Find out the units of `K_c and K_p` for the following equilibrium reactions :
` 2SO_2(g)+ O_2(g) hArr 2SO_3(g)`

To find the units of \( K_c \) and \( K_p \) for the equilibrium reaction: \[ 2SO_2(g) + O_2(g) \rightleftharpoons 2SO_3(g) \] we will follow these steps: ### Step 1: Write the expression for \( K_c \) The equilibrium constant \( K_c \) is expressed in terms of the molar concentrations of the products and reactants. The general formula for \( K_c \) is: \[ K_c = \frac{[\text{Products}]^{\text{coefficients}}}{[\text{Reactants}]^{\text{coefficients}}} \] For our reaction, this becomes: \[ K_c = \frac{[SO_3]^2}{[SO_2]^2 \cdot [O_2]} \] ### Step 2: Substitute the units for concentrations The unit of concentration is molarity, which is expressed as moles per liter (mol/L).
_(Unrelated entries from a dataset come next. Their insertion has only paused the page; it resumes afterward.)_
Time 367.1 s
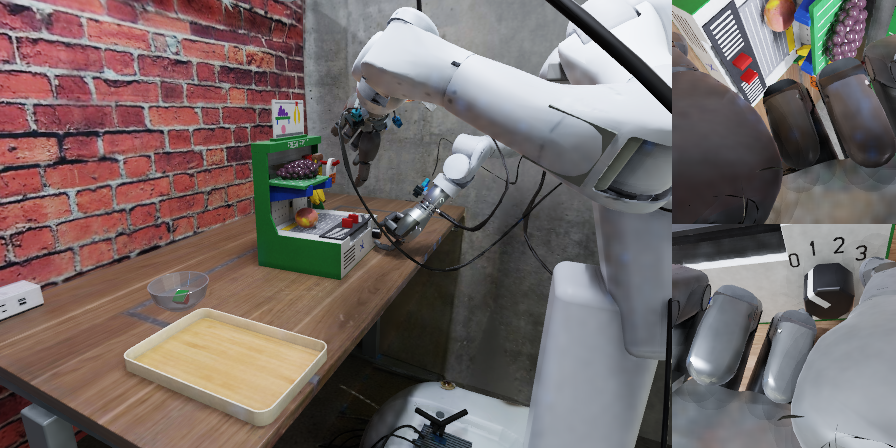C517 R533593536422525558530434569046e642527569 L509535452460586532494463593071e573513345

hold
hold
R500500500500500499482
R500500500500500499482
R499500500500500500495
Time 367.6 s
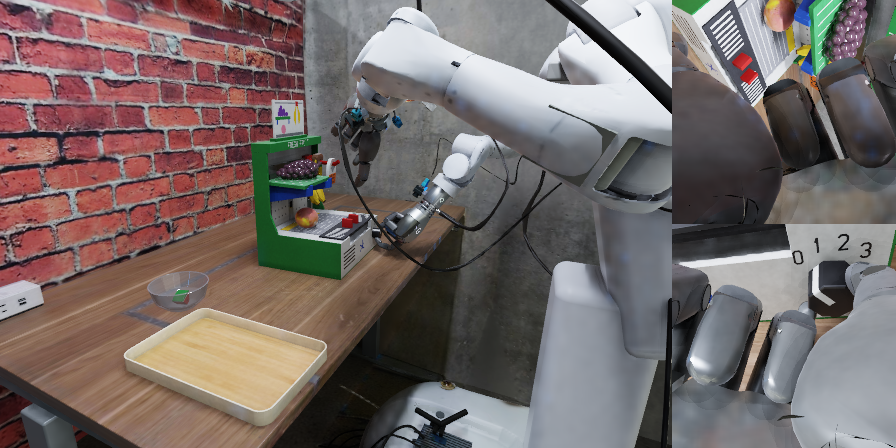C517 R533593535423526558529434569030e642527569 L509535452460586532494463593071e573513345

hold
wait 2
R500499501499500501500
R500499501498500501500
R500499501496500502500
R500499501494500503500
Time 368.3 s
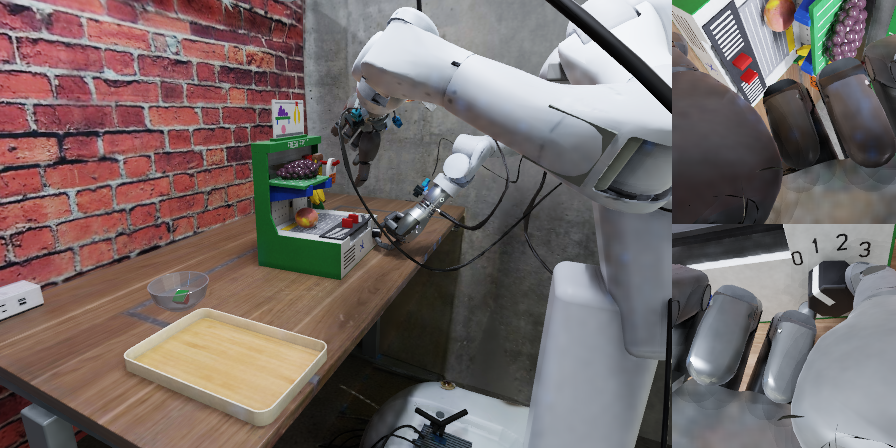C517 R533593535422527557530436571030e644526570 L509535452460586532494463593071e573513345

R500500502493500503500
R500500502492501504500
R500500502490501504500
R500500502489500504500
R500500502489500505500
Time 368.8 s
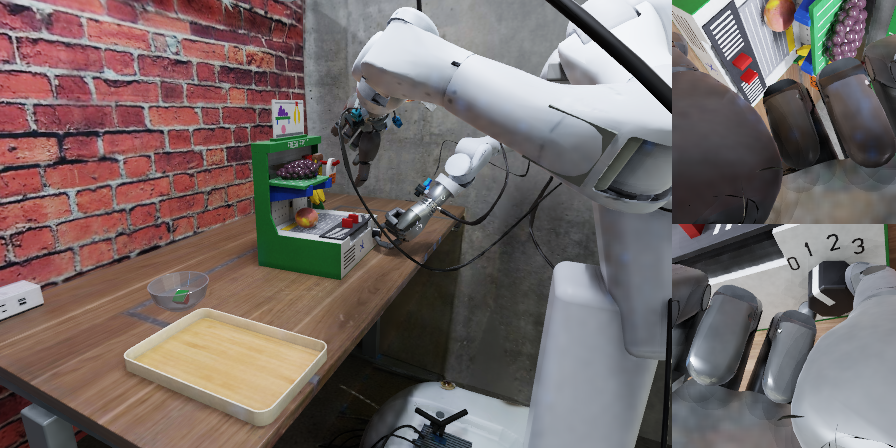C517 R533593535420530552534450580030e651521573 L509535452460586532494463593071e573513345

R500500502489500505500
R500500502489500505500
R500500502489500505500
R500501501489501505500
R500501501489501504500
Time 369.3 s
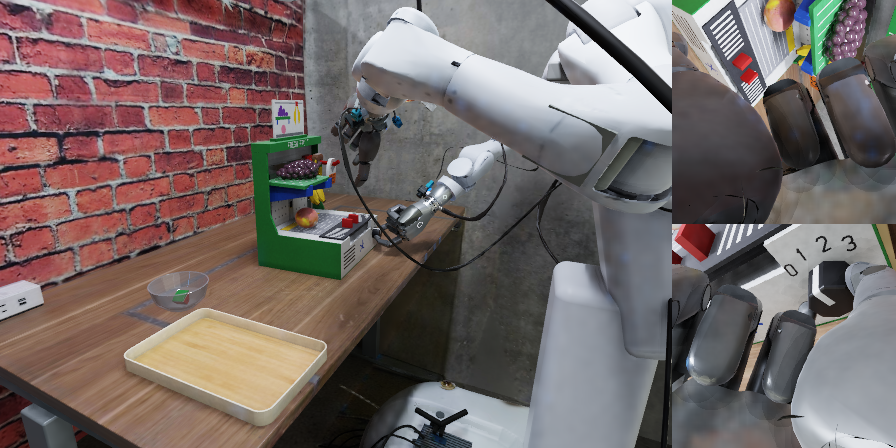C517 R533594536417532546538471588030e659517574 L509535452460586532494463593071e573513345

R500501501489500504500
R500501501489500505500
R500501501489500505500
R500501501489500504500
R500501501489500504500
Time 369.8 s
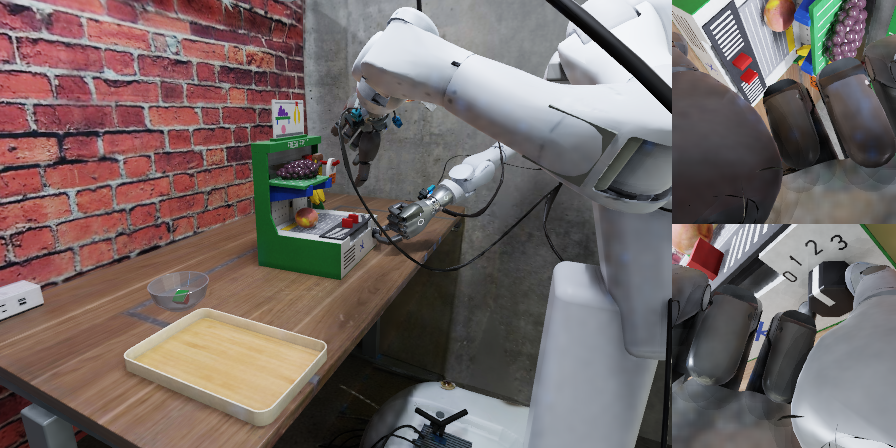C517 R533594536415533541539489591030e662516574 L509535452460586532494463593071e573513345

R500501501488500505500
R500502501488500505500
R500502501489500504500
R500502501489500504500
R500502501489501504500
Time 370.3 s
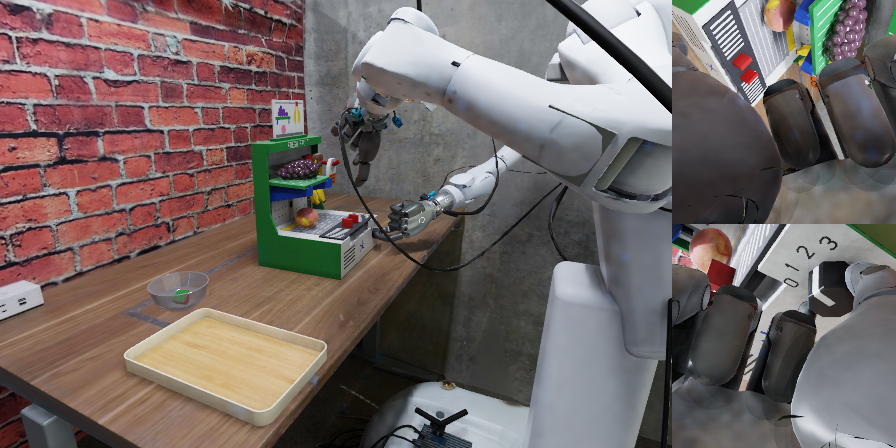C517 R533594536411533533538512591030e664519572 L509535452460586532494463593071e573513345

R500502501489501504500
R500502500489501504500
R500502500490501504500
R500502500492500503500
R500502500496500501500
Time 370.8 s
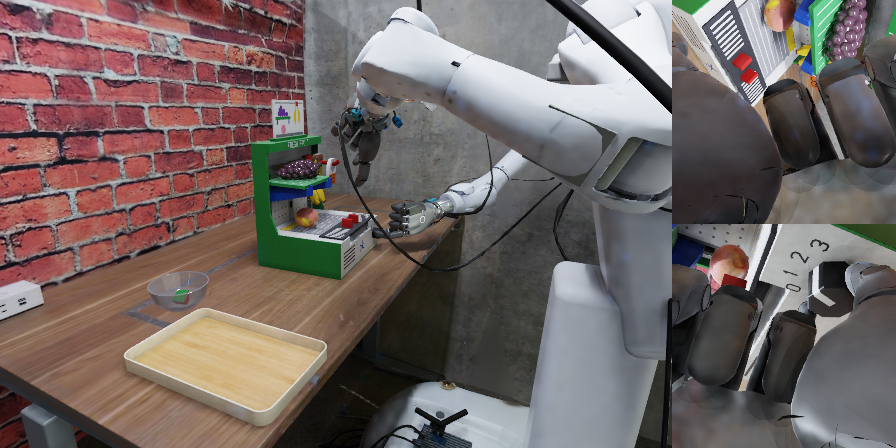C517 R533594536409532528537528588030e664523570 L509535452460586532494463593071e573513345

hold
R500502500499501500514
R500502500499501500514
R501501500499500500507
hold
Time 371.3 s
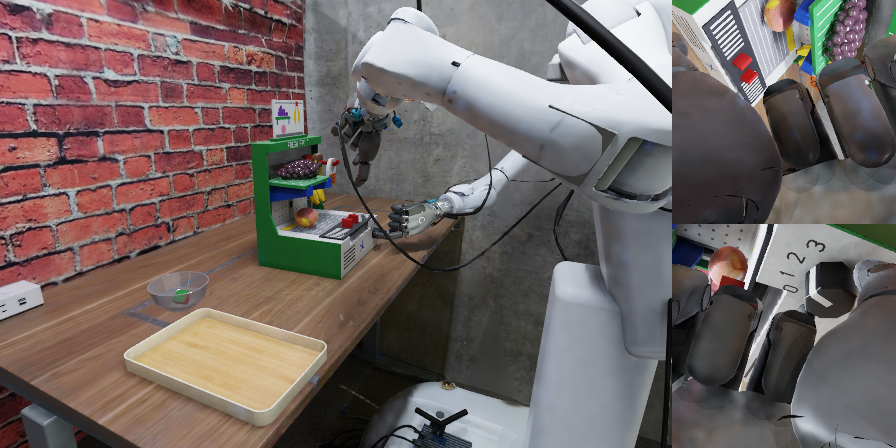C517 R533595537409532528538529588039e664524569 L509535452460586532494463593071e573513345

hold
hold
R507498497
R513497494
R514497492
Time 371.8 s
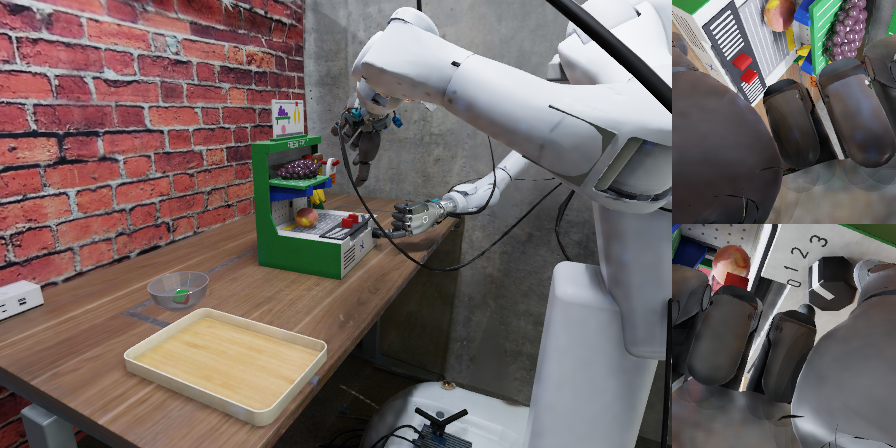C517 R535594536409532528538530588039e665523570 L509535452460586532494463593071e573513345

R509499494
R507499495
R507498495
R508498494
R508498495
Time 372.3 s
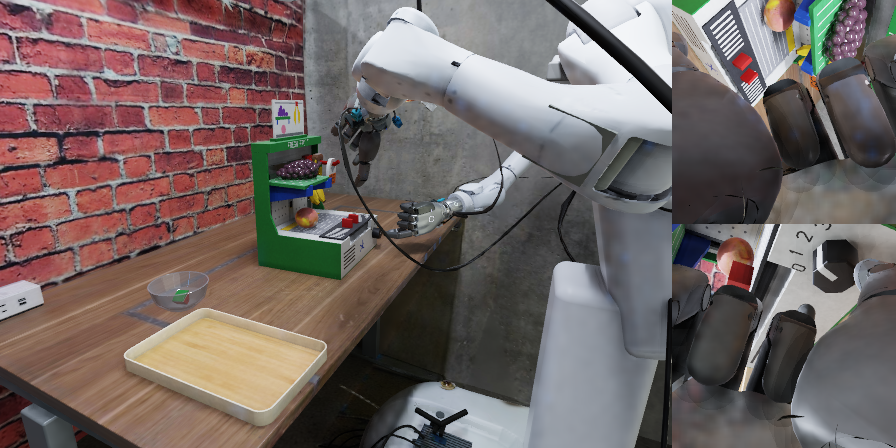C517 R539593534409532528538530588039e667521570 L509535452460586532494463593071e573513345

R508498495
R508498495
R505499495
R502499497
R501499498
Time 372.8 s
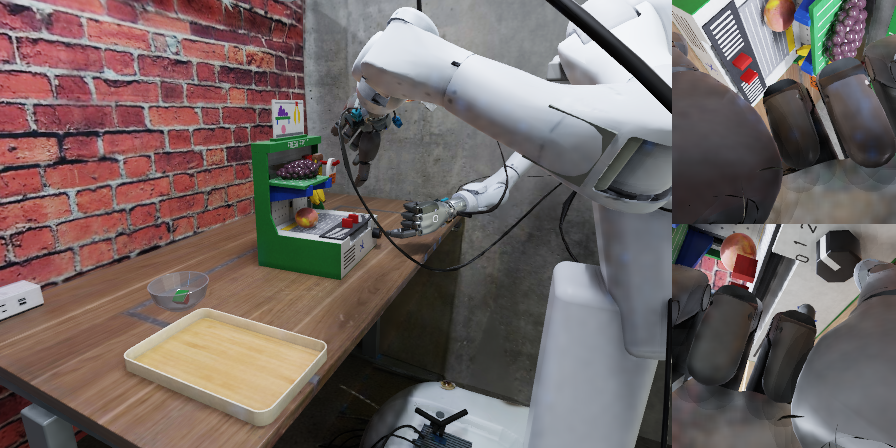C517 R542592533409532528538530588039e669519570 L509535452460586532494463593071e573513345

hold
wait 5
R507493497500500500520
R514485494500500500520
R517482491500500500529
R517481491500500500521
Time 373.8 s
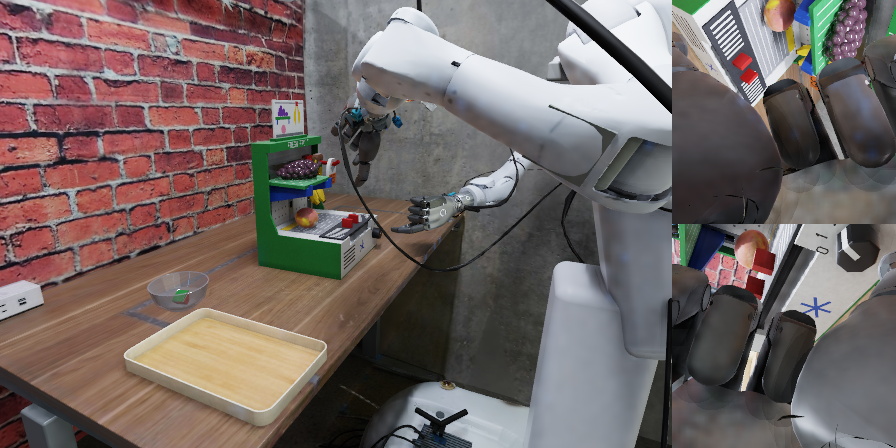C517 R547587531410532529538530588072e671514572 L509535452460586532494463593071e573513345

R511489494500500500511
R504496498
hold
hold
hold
Thus, we can substitute the units into the expression for \( K_c \): \[ K_c = \frac{(\text{mol/L})^2}{(\text{mol/L})^2 \cdot (\text{mol/L})} \] ### Step 3: Simplify the expression Now, we simplify the expression: \[ K_c = \frac{\text{mol}^2/\text{L}^2}{\text{mol}^2/\text{L}^2 \cdot \text{mol}/\text{L}} = \frac{\text{mol}^2/\text{L}^2}{\text{mol}^3/\text{L}^3} \] This simplifies to: \[ K_c = \frac{\text{L}^3}{\text{mol}^3} \cdot \frac{\text{mol}^2}{\text{L}^2} = \frac{\text{L}}{\text{mol}} \] Thus, the unit for \( K_c \) is: \[ \text{Unit of } K_c = \text{L mol}^{-1} \] ### Step 4: Write the expression for \( K_p \) The equilibrium constant \( K_p \) is expressed in terms of the partial pressures of the products and reactants. The general formula for \( K_p \) is: \[ K_p = \frac{(P_{SO_3})^2}{(P_{SO_2})^2 \cdot (P_{O_2})} \] ### Step 5: Substitute the units for pressures The unit of pressure is typically atmospheres (atm). Thus, we can substitute the units into the expression for \( K_p \): \[ K_p = \frac{(P_{SO_3})^2}{(P_{SO_2})^2 \cdot (P_{O_2})} \] ### Step 6: Simplify the expression Now, we simplify the expression: \[ K_p = \frac{(\text{atm})^2}{(\text{atm})^2 \cdot (\text{atm})} = \frac{\text{atm}^2}{\text{atm}^3} \] This simplifies to: \[ K_p = \frac{1}{\text{atm}} = \text{atm}^{-1} \] Thus, the unit for \( K_p \) is: \[ \text{Unit of } K_p = \text{atm}^{-1} \] ### Final Answer - The unit of \( K_c \) is \( \text{L mol}^{-1} \) - The unit of \( K_p \) is \( \text{atm}^{-1} \)